Antimalarial activity of HIV-1 protease inhibitor in chromone series
Lerdsirisuk, Pradith,Maicheen, Chirattikan,Ungwitayatorn, Jiraporn
, p. 142 - 147 (2015/02/05)
Increasing parasite resistance to nearly all available antimalarial drugs becomes a serious problem to human health and necessitates the need to continue the search for new effective drugs. Recent studies have shown that clinically utilized HIV-1 protease (HIV-1 PR) inhibitors can inhibit the in vitro and in vivo growth of Plasmodium falciparum. In this study, a series of chromone derivatives possessing HIV-1 PR inhibitory activity has been tested for antimalarial activity against P. falciparum (K1 multi-drug resistant strain). Chromone 15, the potent HIV-1 PR inhibitor (IC50 = 0.65 μM), was found to be the most potent antimalarial compound with IC50 = 0.95 μM while primaquine and tafenoquine showed IC50 = 2.41 and 1.95 μM, respectively.

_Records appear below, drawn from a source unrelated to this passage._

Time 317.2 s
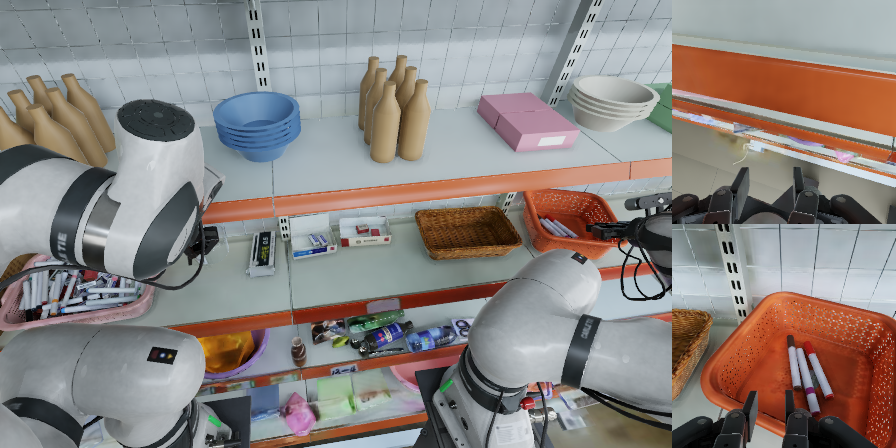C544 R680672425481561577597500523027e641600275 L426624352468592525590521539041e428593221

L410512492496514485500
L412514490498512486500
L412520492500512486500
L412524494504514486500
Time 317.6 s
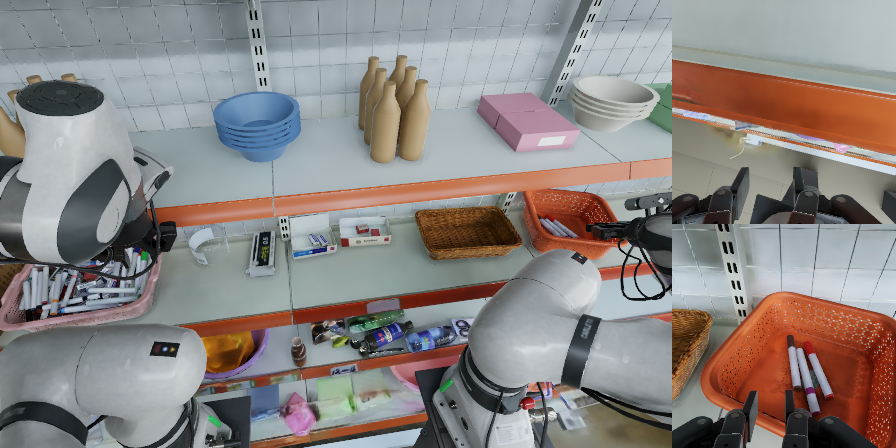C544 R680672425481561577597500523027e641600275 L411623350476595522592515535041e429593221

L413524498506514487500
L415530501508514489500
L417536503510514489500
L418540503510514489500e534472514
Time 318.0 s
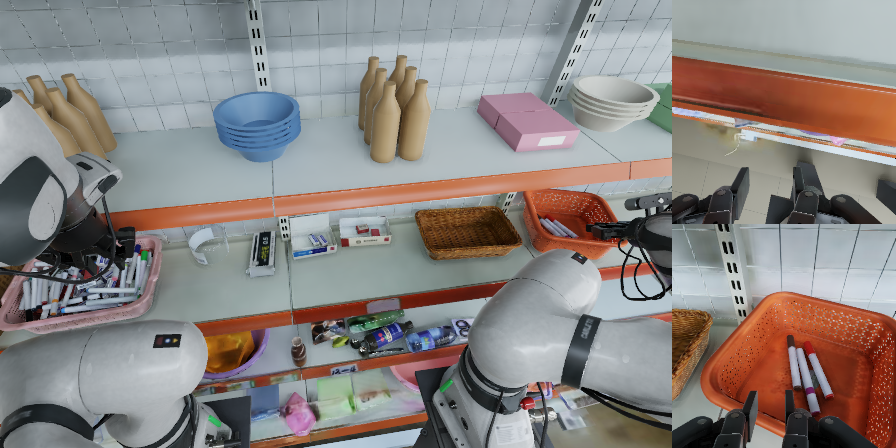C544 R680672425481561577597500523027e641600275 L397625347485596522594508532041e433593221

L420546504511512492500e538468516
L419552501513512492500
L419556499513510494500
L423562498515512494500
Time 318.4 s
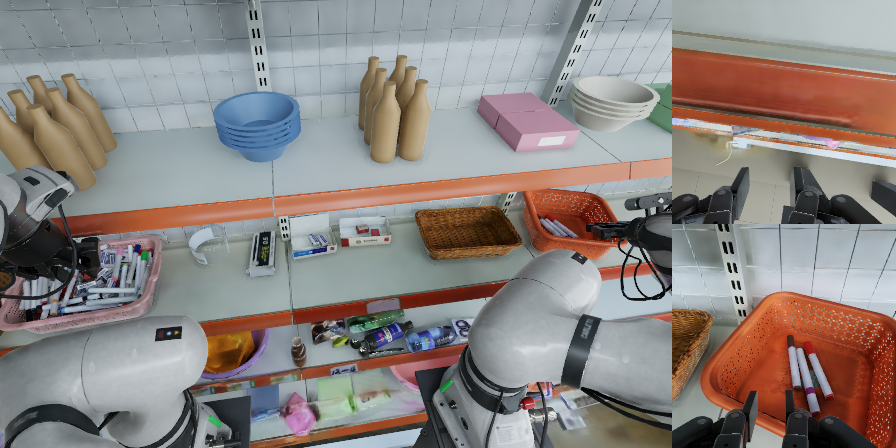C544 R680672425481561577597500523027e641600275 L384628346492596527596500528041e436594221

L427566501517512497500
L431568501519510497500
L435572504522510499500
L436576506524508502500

Molecular docking study of chromone compounds against plasmepsin II, an aspartic protease enzyme important in hemoglobin degradation, revealed that chromone 15 exhibited the higher binding affinity (binding energy = -13.24 kcal/mol) than the known PM II inhibitors. Thus, HIV-1 PR inhibitor in chromone series has the potential to be a new class of antimalarial agent.